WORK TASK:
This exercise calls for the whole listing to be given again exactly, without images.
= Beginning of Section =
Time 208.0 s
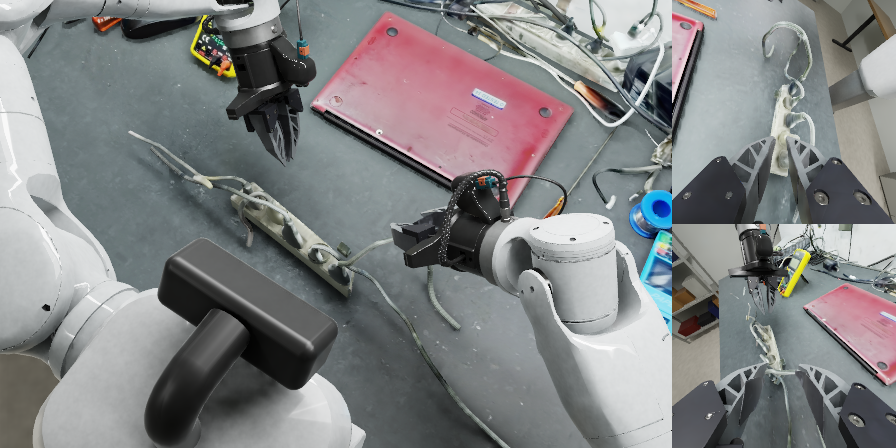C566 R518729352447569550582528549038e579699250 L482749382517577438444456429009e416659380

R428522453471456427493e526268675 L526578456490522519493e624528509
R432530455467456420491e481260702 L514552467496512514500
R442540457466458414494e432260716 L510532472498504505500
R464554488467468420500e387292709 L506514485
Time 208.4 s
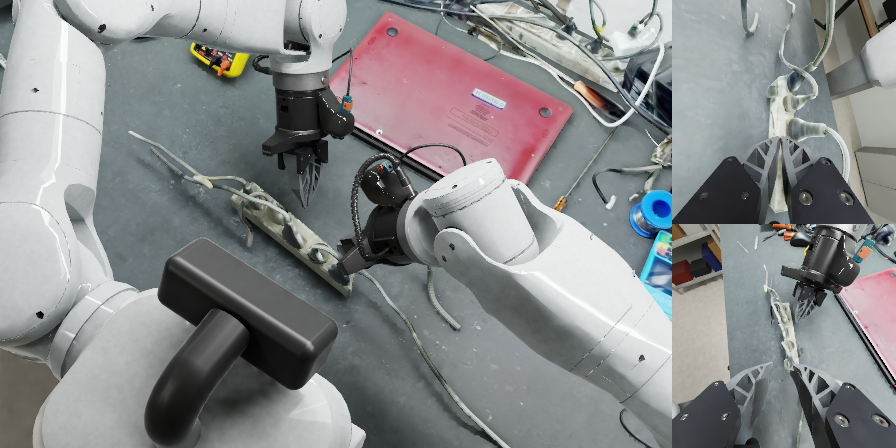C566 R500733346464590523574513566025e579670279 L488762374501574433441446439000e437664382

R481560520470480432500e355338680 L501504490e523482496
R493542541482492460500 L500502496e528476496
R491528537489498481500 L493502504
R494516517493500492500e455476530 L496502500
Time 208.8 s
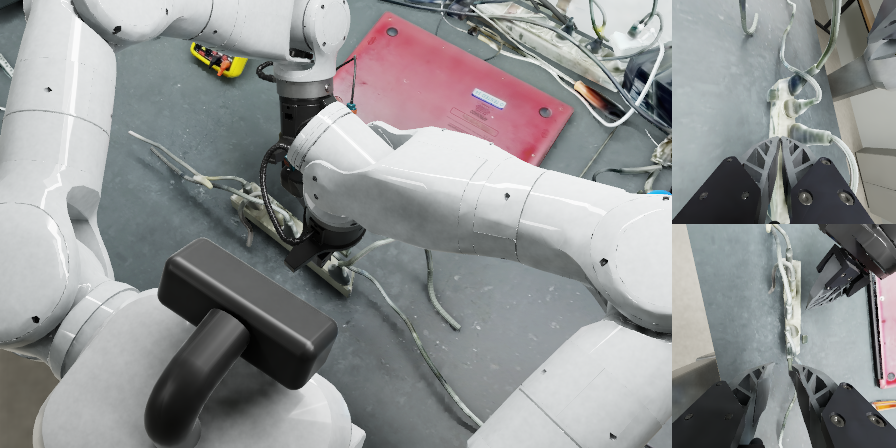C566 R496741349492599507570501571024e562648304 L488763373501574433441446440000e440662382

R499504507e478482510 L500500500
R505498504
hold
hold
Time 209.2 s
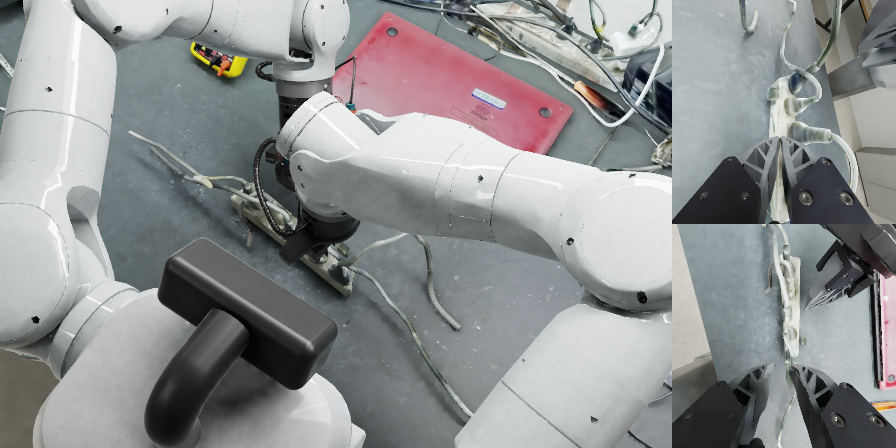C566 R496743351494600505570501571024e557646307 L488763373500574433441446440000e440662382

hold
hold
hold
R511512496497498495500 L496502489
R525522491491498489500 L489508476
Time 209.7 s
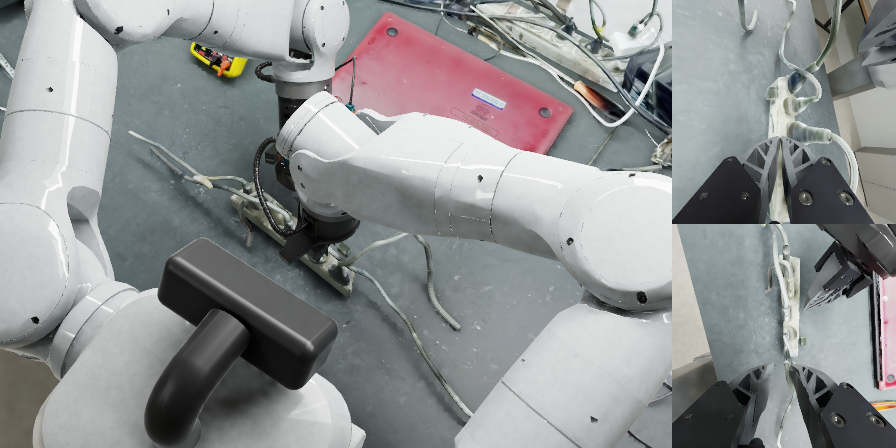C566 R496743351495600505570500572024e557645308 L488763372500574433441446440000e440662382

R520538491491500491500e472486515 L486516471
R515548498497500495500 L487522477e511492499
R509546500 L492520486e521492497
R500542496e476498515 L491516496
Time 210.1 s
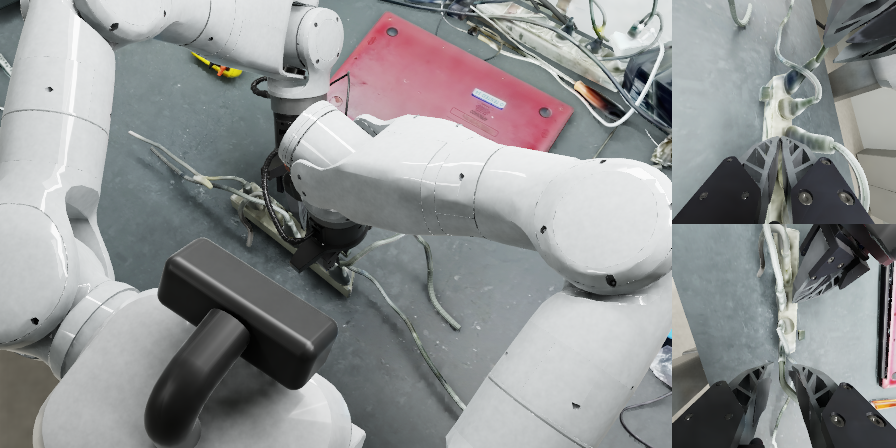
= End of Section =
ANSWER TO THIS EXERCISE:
Time 208.0 s
C566 R518729352447569550582528549038e579699250 L482749382517577438444456429009e416659380

R428522453471456427493e526268675 L526578456490522519493e624528509
R432530455467456420491e481260702 L514552467496512514500
R442540457466458414494e432260716 L510532472498504505500
R464554488467468420500e387292709 L506514485
Time 208.4 s
C566 R500733346464590523574513566025e579670279 L488762374501574433441446439000e437664382

R481560520470480432500e355338680 L501504490e523482496
R493542541482492460500 L500502496e528476496
R491528537489498481500 L493502504
R494516517493500492500e455476530 L496502500
Time 208.8 s
C566 R496741349492599507570501571024e562648304 L488763373501574433441446440000e440662382

R499504507e478482510 L500500500
R505498504
hold
hold
Time 209.2 s
C566 R496743351494600505570501571024e557646307 L488763373500574433441446440000e440662382

hold
hold
hold
R511512496497498495500 L496502489
R525522491491498489500 L489508476
Time 209.7 s
C566 R496743351495600505570500572024e557645308 L488763372500574433441446440000e440662382

R520538491491500491500e472486515 L486516471
R515548498497500495500 L487522477e511492499
R509546500 L492520486e521492497
R500542496e476498515 L491516496
Time 210.1 s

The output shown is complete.